= Niger Islamic Council =

Government body in Niger

The Niger Islamic Council (Conseil islamique du Niger, CIN) is a government mandated consultative and regulatory body of Muslim religious leaders and government representatives in the West African state of Niger. The 20 member body advises the government, secular under its 1999 constitution, of the regulation of Islamic festivals, organization of the hadj, protection of religious sites, Mosque construction, oversight of Muslim charities and schools, and the zakat.

==History==
The CIN was proposed in 1999 at the founding of the Fifth Republic of Niger, formulated on 14 November 2003 (décret n2003-313/PRN/MID), and enacted on 10 February 2006. From 2007 it reports directly to the Minister of Religious Affairs. Its membership is made up of ten representatives of the largest Muslim associations in the nation, and ten political and administrative leaders proposed by the government.

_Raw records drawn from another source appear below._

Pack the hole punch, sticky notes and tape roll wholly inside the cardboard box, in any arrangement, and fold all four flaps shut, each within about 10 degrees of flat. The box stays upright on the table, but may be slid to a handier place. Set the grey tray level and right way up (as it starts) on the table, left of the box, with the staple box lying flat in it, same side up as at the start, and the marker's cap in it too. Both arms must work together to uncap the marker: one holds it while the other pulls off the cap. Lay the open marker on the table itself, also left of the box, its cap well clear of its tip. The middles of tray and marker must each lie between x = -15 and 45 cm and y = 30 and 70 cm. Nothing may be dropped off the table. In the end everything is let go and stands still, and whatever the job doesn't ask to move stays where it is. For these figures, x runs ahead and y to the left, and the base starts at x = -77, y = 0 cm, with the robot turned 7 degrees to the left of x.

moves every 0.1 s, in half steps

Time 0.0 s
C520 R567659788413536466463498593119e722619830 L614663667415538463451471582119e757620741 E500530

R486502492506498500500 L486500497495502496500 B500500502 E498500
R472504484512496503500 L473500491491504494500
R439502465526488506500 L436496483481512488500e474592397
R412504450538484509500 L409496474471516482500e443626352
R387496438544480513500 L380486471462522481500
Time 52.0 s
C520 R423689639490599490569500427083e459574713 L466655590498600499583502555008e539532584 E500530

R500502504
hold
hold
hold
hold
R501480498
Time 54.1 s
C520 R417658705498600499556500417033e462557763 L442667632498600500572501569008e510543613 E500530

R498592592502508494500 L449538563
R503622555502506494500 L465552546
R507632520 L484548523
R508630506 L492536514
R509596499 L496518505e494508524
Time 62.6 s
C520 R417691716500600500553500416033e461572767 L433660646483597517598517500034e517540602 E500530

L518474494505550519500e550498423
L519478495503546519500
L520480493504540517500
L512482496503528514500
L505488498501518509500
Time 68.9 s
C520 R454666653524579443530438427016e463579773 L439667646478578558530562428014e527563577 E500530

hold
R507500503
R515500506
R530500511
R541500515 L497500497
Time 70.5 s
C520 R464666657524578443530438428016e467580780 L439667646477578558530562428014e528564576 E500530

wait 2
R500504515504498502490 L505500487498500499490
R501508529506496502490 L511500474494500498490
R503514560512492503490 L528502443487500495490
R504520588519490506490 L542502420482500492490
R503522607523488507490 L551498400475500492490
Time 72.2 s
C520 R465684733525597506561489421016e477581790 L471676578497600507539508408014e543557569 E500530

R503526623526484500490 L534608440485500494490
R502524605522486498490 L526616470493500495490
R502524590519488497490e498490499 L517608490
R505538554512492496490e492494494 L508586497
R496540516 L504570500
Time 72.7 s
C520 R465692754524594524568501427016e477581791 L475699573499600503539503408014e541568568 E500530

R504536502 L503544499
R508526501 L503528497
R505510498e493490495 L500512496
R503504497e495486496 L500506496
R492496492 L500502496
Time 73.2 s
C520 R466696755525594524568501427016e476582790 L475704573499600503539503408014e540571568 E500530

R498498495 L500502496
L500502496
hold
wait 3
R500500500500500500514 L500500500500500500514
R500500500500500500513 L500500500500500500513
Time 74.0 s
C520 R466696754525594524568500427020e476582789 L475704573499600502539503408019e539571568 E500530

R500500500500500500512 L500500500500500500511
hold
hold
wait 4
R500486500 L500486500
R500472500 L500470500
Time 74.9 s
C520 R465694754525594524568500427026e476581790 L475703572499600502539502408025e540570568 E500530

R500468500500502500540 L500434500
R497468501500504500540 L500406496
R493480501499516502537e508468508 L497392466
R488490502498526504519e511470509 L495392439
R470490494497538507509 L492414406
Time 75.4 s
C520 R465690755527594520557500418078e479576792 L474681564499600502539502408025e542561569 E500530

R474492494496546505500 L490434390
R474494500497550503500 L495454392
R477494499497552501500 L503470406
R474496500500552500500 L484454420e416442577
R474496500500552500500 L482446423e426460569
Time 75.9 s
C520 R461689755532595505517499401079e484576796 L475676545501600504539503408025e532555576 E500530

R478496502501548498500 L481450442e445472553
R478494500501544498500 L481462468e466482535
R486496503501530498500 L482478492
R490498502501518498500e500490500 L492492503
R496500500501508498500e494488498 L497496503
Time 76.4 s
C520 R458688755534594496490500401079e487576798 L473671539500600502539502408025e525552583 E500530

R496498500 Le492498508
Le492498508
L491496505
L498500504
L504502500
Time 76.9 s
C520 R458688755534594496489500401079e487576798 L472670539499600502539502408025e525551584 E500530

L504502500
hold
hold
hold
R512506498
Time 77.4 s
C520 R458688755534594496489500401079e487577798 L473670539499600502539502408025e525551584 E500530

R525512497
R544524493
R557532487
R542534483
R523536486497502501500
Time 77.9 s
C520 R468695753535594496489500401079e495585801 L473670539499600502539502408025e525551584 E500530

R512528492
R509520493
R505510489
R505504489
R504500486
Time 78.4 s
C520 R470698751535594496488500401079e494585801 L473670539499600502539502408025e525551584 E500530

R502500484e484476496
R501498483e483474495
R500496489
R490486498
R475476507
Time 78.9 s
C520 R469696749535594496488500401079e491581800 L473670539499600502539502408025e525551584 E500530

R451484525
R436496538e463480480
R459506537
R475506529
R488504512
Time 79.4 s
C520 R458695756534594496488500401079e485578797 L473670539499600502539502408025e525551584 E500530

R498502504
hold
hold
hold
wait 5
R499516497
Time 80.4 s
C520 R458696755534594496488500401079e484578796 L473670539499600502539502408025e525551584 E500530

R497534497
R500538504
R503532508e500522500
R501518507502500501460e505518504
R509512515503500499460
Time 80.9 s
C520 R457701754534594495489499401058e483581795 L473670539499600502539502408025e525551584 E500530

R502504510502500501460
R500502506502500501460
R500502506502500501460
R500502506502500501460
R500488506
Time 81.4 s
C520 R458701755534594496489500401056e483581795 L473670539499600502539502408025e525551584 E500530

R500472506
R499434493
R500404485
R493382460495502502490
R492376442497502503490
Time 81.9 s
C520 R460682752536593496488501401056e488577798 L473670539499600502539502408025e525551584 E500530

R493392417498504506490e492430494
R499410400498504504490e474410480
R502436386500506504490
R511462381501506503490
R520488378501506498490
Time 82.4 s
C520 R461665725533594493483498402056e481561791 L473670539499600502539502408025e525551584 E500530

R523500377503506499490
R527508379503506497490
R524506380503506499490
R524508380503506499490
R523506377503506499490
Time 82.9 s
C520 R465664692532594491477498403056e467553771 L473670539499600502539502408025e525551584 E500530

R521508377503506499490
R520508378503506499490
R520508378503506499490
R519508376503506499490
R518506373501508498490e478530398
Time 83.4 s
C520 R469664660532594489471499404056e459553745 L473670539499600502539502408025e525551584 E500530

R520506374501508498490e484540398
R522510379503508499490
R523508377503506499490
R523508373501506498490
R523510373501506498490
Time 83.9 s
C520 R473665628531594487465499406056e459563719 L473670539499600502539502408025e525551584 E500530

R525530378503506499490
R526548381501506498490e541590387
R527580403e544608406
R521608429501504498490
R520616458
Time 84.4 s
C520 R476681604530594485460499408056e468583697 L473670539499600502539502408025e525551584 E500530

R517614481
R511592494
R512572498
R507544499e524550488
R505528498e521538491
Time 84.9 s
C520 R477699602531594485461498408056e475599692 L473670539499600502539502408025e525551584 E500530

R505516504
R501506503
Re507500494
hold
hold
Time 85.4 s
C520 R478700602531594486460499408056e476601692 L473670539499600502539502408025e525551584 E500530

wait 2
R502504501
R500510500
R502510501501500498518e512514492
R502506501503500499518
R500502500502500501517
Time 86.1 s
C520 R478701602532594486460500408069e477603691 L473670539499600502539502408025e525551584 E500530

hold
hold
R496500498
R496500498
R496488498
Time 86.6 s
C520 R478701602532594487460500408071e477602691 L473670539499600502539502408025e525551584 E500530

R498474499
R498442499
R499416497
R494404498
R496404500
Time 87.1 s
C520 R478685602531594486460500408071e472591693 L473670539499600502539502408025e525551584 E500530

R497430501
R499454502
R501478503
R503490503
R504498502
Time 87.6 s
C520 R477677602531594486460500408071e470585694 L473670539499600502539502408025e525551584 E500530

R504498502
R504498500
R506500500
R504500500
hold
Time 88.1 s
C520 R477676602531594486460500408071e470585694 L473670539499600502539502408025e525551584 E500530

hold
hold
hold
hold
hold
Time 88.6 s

The CIN is a successor organization of the 1974 Islamic Association of Niger (AIN), which itself succeeded the Islamic Cultural Association of Niger (f. 1960). Each of these organizations were created under single party governments to accredit and manage religious teaching and institutions, and each contained only representatives of the Sufi Muslim brotherhoods which form the majority of Niger's Islamic community. The dominant Sufi order in Niger is the Tijaniyya. With the coming of democracy in 1990, Muslim associations multiplied, including those representing religious minorities, and those funded by foreign groups, including Wahhabi groups funded by Saudi Arabia. The 1990s saw several sensational incidents of conflict between minority Muslim groups and both the government, more secular members of society, and the mainstream Sufi leaders.

==Mandate and actions==
The council's mandate is to meet and advise the Government on issues of concern to Muslims, including preaching, mosque construction, and zakat. The council was also charged with promoting a culture of tolerance and social peace. During the installation of the council, Prime Minister of Niger Hama Amadou noted that the organization was also intended "to address behaviors and practices inspired by foreign countries." This remark was broadly interpreted to mean that the council would promote the practice of the moderate, tolerant Islam that the country has known for centuries, while countering extremist interpretations imported from, or influenced by, other Islamic countries. The minister of the interior also announced that a Christian council would be established in the near future.

The CIN sets the dates for religious observances, licenses religious education and training, and asserts the right to oversee sermons and the building of Mosques—although foreign governments have questioned their ability to do the last two in practice. The CIN oversees two religious broadcasts a week on state media, and pronounces on current events. It has notably helped organize relief and called for national prayer during the 2005 Niger food crisis, organized protests of Israel's military operation in the Gaza Strip in 2009, and released a joint statement with Nigerien Christian leaders opposing President of Niger Tandja Mamadou's plan to create a new constitution which would allow him to extend his term in office after 2009.